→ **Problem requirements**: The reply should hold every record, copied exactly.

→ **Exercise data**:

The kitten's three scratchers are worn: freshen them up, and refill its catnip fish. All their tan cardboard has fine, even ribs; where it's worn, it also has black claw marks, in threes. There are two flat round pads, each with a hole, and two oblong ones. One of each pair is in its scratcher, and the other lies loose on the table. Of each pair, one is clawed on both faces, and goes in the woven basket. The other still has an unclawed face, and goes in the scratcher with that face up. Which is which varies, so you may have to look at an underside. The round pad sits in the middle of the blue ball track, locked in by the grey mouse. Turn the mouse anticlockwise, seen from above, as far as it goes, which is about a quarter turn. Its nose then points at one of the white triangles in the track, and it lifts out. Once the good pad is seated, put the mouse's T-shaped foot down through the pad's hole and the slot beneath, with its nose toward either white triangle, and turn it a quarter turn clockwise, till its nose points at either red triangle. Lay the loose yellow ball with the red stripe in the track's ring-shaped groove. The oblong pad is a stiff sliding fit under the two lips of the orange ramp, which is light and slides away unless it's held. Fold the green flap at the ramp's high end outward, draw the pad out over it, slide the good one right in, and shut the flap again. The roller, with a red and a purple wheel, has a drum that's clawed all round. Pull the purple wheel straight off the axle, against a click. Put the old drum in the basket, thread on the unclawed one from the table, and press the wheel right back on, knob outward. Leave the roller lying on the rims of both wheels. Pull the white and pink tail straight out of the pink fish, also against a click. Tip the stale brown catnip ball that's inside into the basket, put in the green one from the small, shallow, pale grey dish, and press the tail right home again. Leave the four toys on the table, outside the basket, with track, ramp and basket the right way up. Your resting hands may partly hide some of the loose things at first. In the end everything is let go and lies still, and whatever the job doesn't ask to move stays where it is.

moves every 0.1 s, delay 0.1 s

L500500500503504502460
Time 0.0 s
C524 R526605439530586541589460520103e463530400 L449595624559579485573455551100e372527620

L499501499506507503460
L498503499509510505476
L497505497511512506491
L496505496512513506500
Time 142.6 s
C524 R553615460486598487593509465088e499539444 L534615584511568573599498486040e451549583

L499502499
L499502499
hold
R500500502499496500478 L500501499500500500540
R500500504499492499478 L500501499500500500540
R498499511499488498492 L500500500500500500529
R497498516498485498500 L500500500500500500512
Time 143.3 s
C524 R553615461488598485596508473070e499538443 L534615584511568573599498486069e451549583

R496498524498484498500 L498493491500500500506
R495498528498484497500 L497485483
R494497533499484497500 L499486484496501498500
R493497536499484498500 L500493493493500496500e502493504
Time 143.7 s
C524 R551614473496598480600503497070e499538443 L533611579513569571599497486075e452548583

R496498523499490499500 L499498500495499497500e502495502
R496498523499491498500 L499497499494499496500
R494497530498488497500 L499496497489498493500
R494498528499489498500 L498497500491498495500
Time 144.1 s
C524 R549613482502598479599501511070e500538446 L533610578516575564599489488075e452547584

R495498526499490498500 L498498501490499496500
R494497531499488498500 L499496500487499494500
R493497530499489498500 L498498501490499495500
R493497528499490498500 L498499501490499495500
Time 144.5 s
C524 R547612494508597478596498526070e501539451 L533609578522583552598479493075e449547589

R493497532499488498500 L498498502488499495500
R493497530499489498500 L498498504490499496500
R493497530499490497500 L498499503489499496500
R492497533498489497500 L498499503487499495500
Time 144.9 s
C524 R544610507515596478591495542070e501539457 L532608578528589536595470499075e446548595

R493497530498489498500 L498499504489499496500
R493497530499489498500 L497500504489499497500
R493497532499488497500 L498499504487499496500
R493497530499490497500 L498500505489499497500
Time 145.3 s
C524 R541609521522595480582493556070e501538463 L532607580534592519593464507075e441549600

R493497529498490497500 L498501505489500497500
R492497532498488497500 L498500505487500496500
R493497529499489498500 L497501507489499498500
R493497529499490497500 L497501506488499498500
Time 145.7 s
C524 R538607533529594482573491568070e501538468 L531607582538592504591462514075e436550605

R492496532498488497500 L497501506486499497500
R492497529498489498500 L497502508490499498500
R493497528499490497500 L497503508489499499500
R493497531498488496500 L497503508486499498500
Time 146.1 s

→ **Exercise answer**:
The kitten's three scratchers are worn: freshen them up, and refill its catnip fish. All their tan cardboard has fine, even ribs; where it's worn, it also has black claw marks, in threes. There are two flat round pads, each with a hole, and two oblong ones. One of each pair is in its scratcher, and the other lies loose on the table. Of each pair, one is clawed on both faces, and goes in the woven basket. The other still has an unclawed face, and goes in the scratcher with that face up. Which is which varies, so you may have to look at an underside. The round pad sits in the middle of the blue ball track, locked in by the grey mouse. Turn the mouse anticlockwise, seen from above, as far as it goes, which is about a quarter turn. Its nose then points at one of the white triangles in the track, and it lifts out. Once the good pad is seated, put the mouse's T-shaped foot down through the pad's hole and the slot beneath, with its nose toward either white triangle, and turn it a quarter turn clockwise, till its nose points at either red triangle. Lay the loose yellow ball with the red stripe in the track's ring-shaped groove. The oblong pad is a stiff sliding fit under the two lips of the orange ramp, which is light and slides away unless it's held. Fold the green flap at the ramp's high end outward, draw the pad out over it, slide the good one right in, and shut the flap again. The roller, with a red and a purple wheel, has a drum that's clawed all round. Pull the purple wheel straight off the axle, against a click. Put the old drum in the basket, thread on the unclawed one from the table, and press the wheel right back on, knob outward. Leave the roller lying on the rims of both wheels. Pull the white and pink tail straight out of the pink fish, also against a click. Tip the stale brown catnip ball that's inside into the basket, put in the green one from the small, shallow, pale grey dish, and press the tail right home again. Leave the four toys on the table, outside the basket, with track, ramp and basket the right way up. Your resting hands may partly hide some of the loose things at first. In the end everything is let go and lies still, and whatever the job doesn't ask to move stays where it is.

moves every 0.1 s, delay 0.1 s

L500500500503504502460
Time 0.0 s
C524 R526605439530586541589460520103e463530400 L449595624559579485573455551100e372527620

L499501499506507503460
L498503499509510505476
L497505497511512506491
L496505496512513506500
Time 142.6 s
C524 R553615460486598487593509465088e499539444 L534615584511568573599498486040e451549583

L499502499
L499502499
hold
R500500502499496500478 L500501499500500500540
R500500504499492499478 L500501499500500500540
R498499511499488498492 L500500500500500500529
R497498516498485498500 L500500500500500500512
Time 143.3 s
C524 R553615461488598485596508473070e499538443 L534615584511568573599498486069e451549583

R496498524498484498500 L498493491500500500506
R495498528498484497500 L497485483
R494497533499484497500 L499486484496501498500
R493497536499484498500 L500493493493500496500e502493504
Time 143.7 s
C524 R551614473496598480600503497070e499538443 L533611579513569571599497486075e452548583

R496498523499490499500 L499498500495499497500e502495502
R496498523499491498500 L499497499494499496500
R494497530498488497500 L499496497489498493500
R494498528499489498500 L498497500491498495500
Time 144.1 s
C524 R549613482502598479599501511070e500538446 L533610578516575564599489488075e452547584

R495498526499490498500 L498498501490499496500
R494497531499488498500 L499496500487499494500
R493497530499489498500 L498498501490499495500
R493497528499490498500 L498499501490499495500
Time 144.5 s
C524 R547612494508597478596498526070e501539451 L533609578522583552598479493075e449547589

R493497532499488498500 L498498502488499495500
R493497530499489498500 L498498504490499496500
R493497530499490497500 L498499503489499496500
R492497533498489497500 L498499503487499495500
Time 144.9 s
C524 R544610507515596478591495542070e501539457 L532608578528589536595470499075e446548595

R493497530498489498500 L498499504489499496500
R493497530499489498500 L497500504489499497500
R493497532499488497500 L498499504487499496500
R493497530499490497500 L498500505489499497500
Time 145.3 s
C524 R541609521522595480582493556070e501538463 L532607580534592519593464507075e441549600

R493497529498490497500 L498501505489500497500
R492497532498488497500 L498500505487500496500
R493497529499489498500 L497501507489499498500
R493497529499490497500 L497501506488499498500
Time 145.7 s
C524 R538607533529594482573491568070e501538468 L531607582538592504591462514075e436550605

R492496532498488497500 L497501506486499497500
R492497529498489498500 L497502508490499498500
R493497528499490497500 L497503508489499499500
R493497531498488496500 L497503508486499498500
Time 146.1 s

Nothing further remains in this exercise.